Did you know the average IT worker spends up to 10 hours a week – that’s one whole financial quarter per year – on completing manual tasks that should be automated? These are tasks like onboarding and offboarding users, name changes, department changes, password resets, etc.
In fact, a recent market study from InformationWeek revealed that 58% of organizations say their IT team dedicates more than five hours per week (six-and-a-half work weeks annually) fulfilling repetitive requests from the business. Alarmingly, 90% of respondents say that manual and repetitive IT tasks contribute to low morale and attrition in their organizations.
This is a trend that hasn’t gone unnoticed, and it’s one of the reasons Pima County brought in TeamDynamix for IT Service Management (ITSM) and iPaaS.

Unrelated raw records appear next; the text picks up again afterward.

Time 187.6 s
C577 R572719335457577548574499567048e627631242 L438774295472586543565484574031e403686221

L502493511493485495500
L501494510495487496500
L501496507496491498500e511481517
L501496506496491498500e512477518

“TeamDynamix is a place where we are really trying to kickstart and accelerate the ideology that automation with the right tools can bring value not just to IT, but to other departments within our organization,” Mark Hayes, information technology leader, said. “We’re starting in IT, so that they can see the possibilities as we move forward with our digital transformation and expand outside of IT.”
Pima County made the switch to TeamDynamix for IT service management (ITSM) after using a different system for the last 10 years. Traditionally, the county has taken in tickets through email, phone and a service catalog with base-level triage, but with TeamDynamix in place, they will be able to leverage self-service and automation to better serve its citizens and reduce the drain on employees and resources.
“Prior to TeamDynamix, we didn’t have the ability to automate things and build workflows to do things that eliminate toil and redundancy for our employees,” Hayes said.
And with many organizations struggling to maintain or hire new talent, especially in IT, this was critical for the county, “People feel so much more empowered and have so much more worth when they are doing things that are intellectually rigorous and challenging versus when they are just repeating the same mechanical actions over and over and over with very little thought,” Haye said.
“Our ITSM is our entry point to our entire IT organization, and we want our employees to graduate out of this area into other roles within our organization – network technicians, client services, desktop technicians, developers and project managers,” he continued. “If all they’re doing is handling tickets and doing the same mundane, manual tasks over and over that’s not particularly great training. So investing in tools that allow our employees to engage in meaningful work is something that’s important to us as an overall IT organization.”